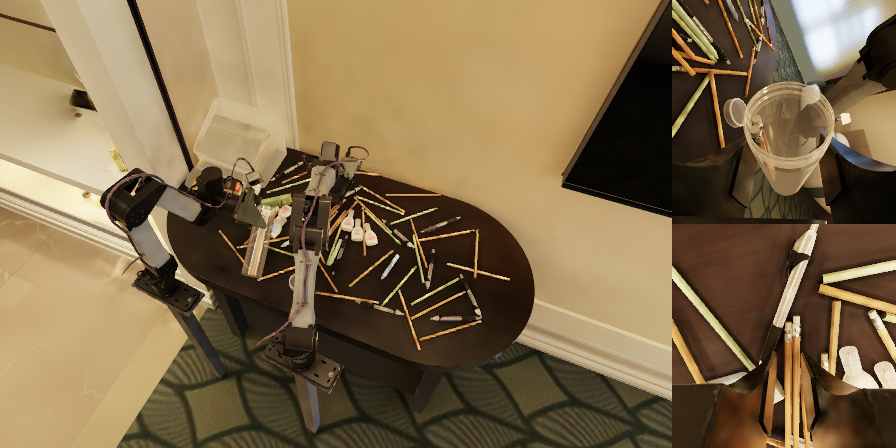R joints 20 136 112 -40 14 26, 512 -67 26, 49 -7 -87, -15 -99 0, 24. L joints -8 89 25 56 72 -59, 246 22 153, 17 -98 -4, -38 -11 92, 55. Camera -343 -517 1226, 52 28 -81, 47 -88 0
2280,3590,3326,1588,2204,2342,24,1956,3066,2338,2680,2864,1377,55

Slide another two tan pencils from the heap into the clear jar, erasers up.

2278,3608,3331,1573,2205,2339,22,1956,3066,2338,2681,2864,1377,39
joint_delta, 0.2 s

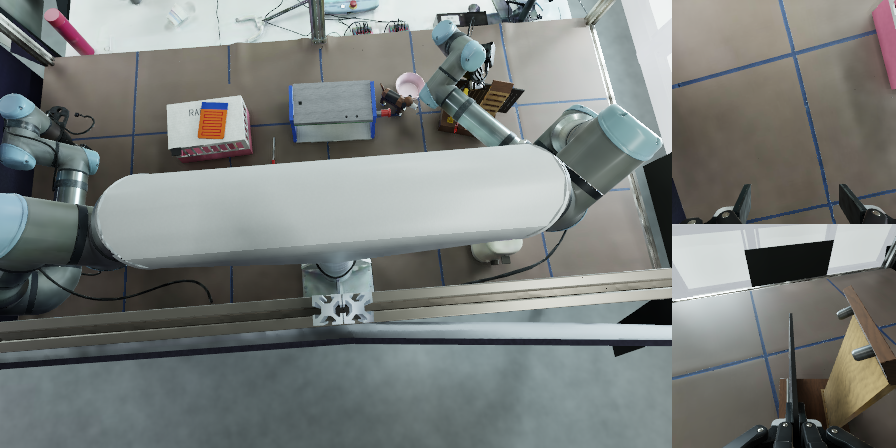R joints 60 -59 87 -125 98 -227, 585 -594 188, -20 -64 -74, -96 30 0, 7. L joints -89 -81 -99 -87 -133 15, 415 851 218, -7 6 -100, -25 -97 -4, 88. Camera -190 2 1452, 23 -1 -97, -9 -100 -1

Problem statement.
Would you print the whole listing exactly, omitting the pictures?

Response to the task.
R joints 20 136 112 -40 14 26, 512 -67 26, 49 -7 -87, -15 -99 0, 24. L joints -8 89 25 56 72 -59, 246 22 153, 17 -98 -4, -38 -11 92, 55. Camera -343 -517 1226, 52 28 -81, 47 -88 0
2280,3590,3326,1588,2204,2342,24,1956,3066,2338,2680,2864,1377,55

Slide another two tan pencils from the heap into the clear jar, erasers up.

2278,3608,3331,1573,2205,2339,22,1956,3066,2338,2681,2864,1377,39
joint_delta, 0.2 s

R joints 60 -59 87 -125 98 -227, 585 -594 188, -20 -64 -74, -96 30 0, 7. L joints -89 -81 -99 -87 -133 15, 415 851 218, -7 6 -100, -25 -97 -4, 88. Camera -190 2 1452, 23 -1 -97, -9 -100 -1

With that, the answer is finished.